Respect must include mutual validation of hurt between two people. For healing to occur in a broken relationship, both parties must validate the hurt of the other. This gets complicated. When you go to the emergency room for treatment of injuries sustained in a motorcycle accident, medical professionals will triage the injuries and first address the most life-threatening injury. In betrayal, an assessment is made regarding the most threatening injuries to the relationship. Crisis management often takes priority. If a couple becomes stuck in crisis management, the other injuries that loom in the background will eventually begin to overshadow and complicate the possibility of relational survival. In the ER, the road rash must be addressed or complications of infection will become life threatening. Getting out of crisis management is essential if relational betrayal is ever to heal.
In the midst of betrayal trauma, the betraying partner must support the betrayed through validation of the pain caused to that partner.
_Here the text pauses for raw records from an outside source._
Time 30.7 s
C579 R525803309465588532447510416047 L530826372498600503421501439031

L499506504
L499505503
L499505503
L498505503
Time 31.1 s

This is the most difficult task for the betrayer who wants to heal and support their partner’s healing. Sitting with the painful shrieks and agony of betrayal requires the best of maturity and commitment to healing from any betrayer. There is no task more difficult.
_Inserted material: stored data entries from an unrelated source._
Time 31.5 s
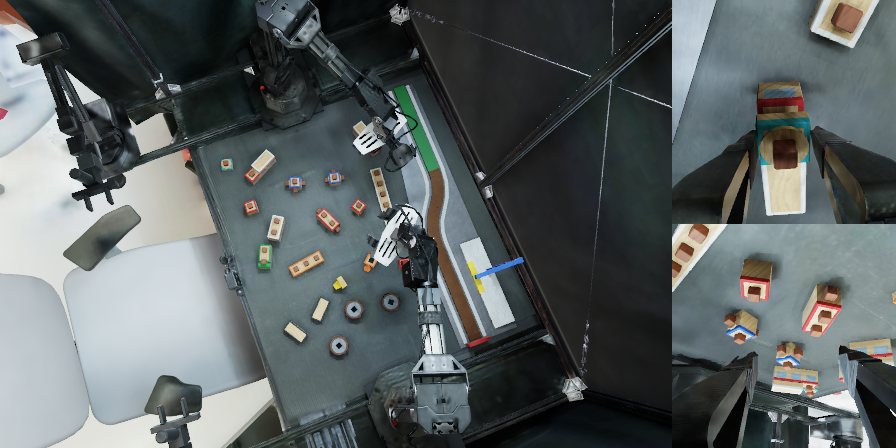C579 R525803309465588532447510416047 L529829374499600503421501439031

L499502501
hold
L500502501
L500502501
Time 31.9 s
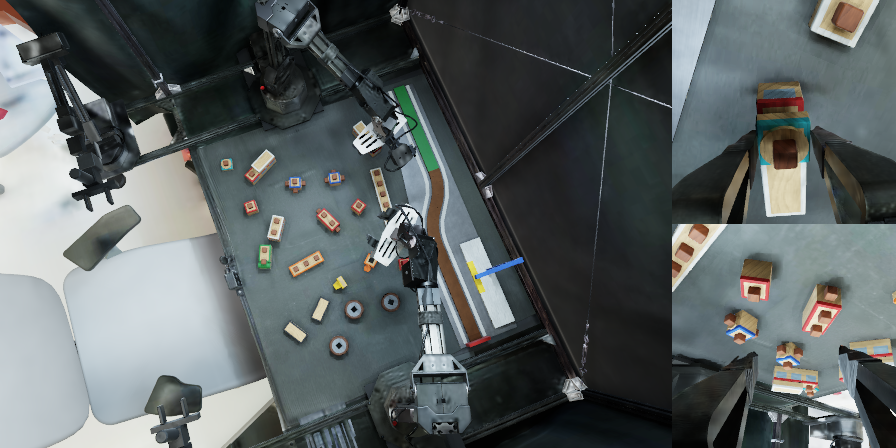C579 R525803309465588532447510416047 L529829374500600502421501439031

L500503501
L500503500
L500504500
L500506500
That said, it is also true that the betrayed partner must recognize and validate the trauma of the betrayer. I have never treated a betrayer, whether addict or otherwise, who did not traumatize not only their partner but themselves. Awareness and validation of this trauma should be recognized and validated by the betrayed partner, who must also recognize their contribution to intimacy disability as well during the process of healing. This is separate from blaming the partner for the betrayal which would be harmful. Clearly, this requires therapeutic prioritization and sensitivity. To attempt to insist on this validation from someone who has just been run over by a big mac truck called betrayal would be insensitive and harmful. Yet, in the greater scheme of healing, without two-way validation, the prognosis for relational healing becomes poor. Respect is a two-way street.
There are many considerations regarding the healing of conflict. Betrayal is a complex conflict that exists in relationships at every level of community living. Establishing respect between two injured parties is no easy trick. Without respect, healing breaches in relationships will not occur. Surface agreements can be made but the hurt underneath will fester and eventually unravel the relationship. Mutual respect is an absolute necessity and is a two-way street.